To validate our approach in robot technology, we conducted simulations using MATLAB/Simscape. The robot model is a 7-DOF manipulator, and the control parameters are summarized in the following tables:
| Parameter | Value |
|---|---|
| Cartesian Stiffness \( K_d \) | [900, 900, 900, 150, 150, 150] |
| Cartesian Damping \( D_d \) | [3, 3, 3, 3, 3, 3] |
| Parameter | Value |
|---|---|
| Cartesian Stiffness \( K_d \) | [900, 900, 900, 150, 150, 150] |
| Cartesian Damping \( D_d \) | [3, 3, 3, 3, 3, 3] |
| Maximum Allowable Power \( P_{\text{motion,max}} \) | 0.5 W |
| Maximum Allowable Energy \( E_{\text{tot,max}} \) | 0.3 J |
| Parameter | Value |
|---|---|
| Maximum Allowable Extraction Power \( P_{\text{tank,low}} \) | -0.25 W |
| Maximum Tank Energy \( E_{\text{tank,max}} \) | 5 J |
| Minimum Tank Energy \( E_{\text{tank,min}} \) | 0.2 J |
| Transition Threshold \( \delta E \) | 0.05 J |
| Initial Tank Energy \( E_{\text{tank,init}} \) | 3 J |
| Environment Stiffness \( K_b \) | 1000 N/m |
| External Disturbance Force \( F_{\text{ext}} \) | 50 sin(π(t-10)/2) N |
The simulation involves the robot moving from an initial position to a target while interacting with a planar surface. Contact loss occurs when the end-effector detaches from the surface, and an external force is applied to simulate human-robot interaction. Comparisons between standard impedance control and our method show that the proposed controller effectively limits energy and power. For instance, the total energy remains below \( E_{\text{max}} \) due to \( \lambda(t) \), and the power is constrained by \( \beta(t) \). The energy tank ensures passivity, and the power scaling factor \( \eta \) prevents rapid energy release, resulting in smoother motion transitions. The real-time performance on a Linux system demonstrates that the computational overhead is minimal, with an average execution time of 259 μs, meeting the 1 kHz requirement for robot technology applications.

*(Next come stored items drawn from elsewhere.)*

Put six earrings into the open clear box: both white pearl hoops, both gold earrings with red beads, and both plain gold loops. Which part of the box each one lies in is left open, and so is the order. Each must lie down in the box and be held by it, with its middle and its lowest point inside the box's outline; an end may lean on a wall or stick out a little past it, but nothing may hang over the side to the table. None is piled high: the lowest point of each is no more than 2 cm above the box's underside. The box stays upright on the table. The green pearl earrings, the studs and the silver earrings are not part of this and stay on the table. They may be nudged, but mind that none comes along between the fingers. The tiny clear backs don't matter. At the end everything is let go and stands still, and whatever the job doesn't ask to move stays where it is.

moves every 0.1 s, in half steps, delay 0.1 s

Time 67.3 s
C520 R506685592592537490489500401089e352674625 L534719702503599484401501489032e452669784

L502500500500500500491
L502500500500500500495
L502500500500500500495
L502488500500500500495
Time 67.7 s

In conclusion, our energy- and power-restricted impedance control method enhances safety in robot technology by addressing contact loss scenarios. By dynamically scaling stiffness and damping, and integrating an energy tank with power regulation, we ensure that the robot’s energy and power remain within safe bounds while maintaining system passivity. This approach is particularly beneficial in physical human-robot collaboration, where unpredictable interactions occur. Future work will involve implementing this controller on hardware platforms and extending it to joint-level force control for broader applications in robot technology. The integration of such advanced control strategies underscores the evolving capabilities of robot technology in achieving robust and safe autonomous operations.